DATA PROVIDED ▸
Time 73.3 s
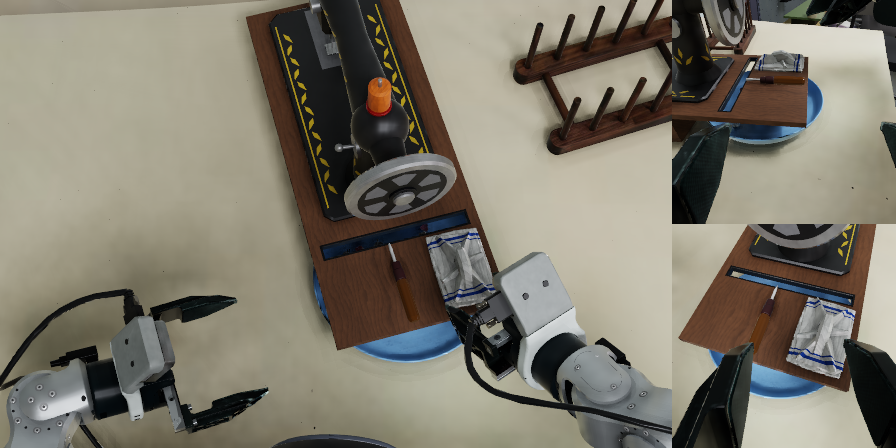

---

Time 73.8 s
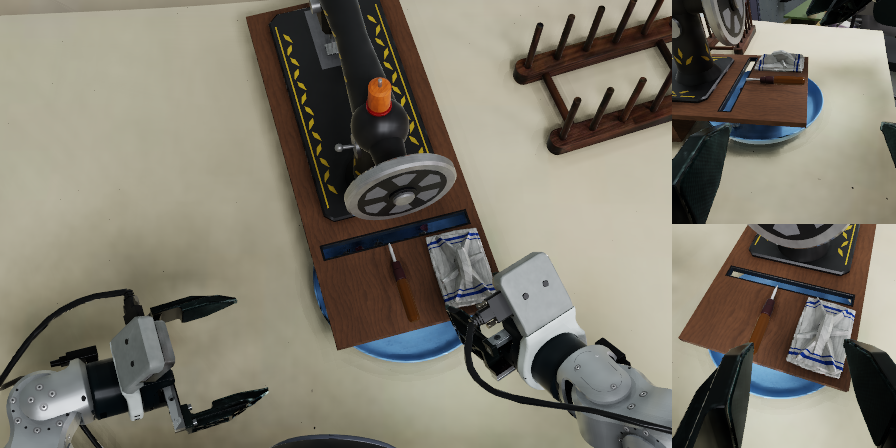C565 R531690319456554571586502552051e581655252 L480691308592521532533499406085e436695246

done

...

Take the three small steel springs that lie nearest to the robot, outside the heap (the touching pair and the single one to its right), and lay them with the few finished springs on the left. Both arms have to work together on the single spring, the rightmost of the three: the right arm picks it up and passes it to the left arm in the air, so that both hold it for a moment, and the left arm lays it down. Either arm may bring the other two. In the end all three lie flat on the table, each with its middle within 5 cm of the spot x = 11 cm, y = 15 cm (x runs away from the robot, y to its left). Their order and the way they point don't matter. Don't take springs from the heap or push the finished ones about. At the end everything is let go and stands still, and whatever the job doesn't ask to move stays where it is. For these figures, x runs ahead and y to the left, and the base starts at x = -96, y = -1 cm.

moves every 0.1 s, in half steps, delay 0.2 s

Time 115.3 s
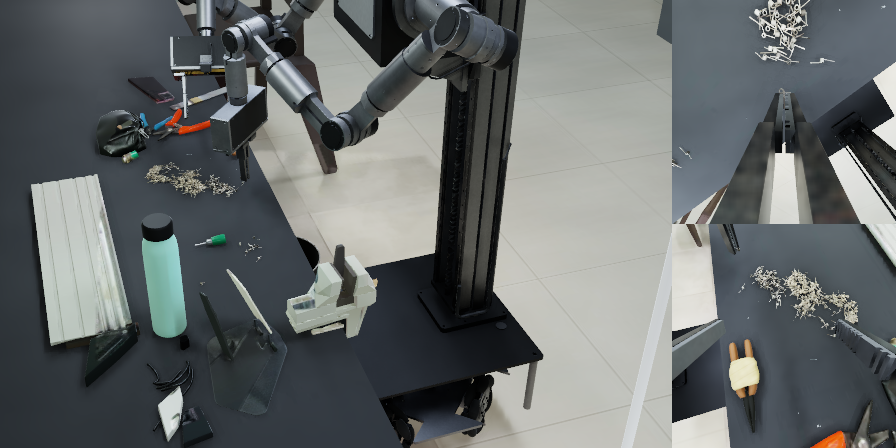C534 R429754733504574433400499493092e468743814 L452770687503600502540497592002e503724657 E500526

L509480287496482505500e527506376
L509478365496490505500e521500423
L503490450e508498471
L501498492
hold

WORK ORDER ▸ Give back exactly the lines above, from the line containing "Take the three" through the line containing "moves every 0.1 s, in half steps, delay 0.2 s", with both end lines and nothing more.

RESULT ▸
Take the three small steel springs that lie nearest to the robot, outside the heap (the touching pair and the single one to its right), and lay them with the few finished springs on the left. Both arms have to work together on the single spring, the rightmost of the three: the right arm picks it up and passes it to the left arm in the air, so that both hold it for a moment, and the left arm lays it down. Either arm may bring the other two. In the end all three lie flat on the table, each with its middle within 5 cm of the spot x = 11 cm, y = 15 cm (x runs away from the robot, y to its left). Their order and the way they point don't matter. Don't take springs from the heap or push the finished ones about. At the end everything is let go and stands still, and whatever the job doesn't ask to move stays where it is. For these figures, x runs ahead and y to the left, and the base starts at x = -96, y = -1 cm.

moves every 0.1 s, in half steps, delay 0.2 s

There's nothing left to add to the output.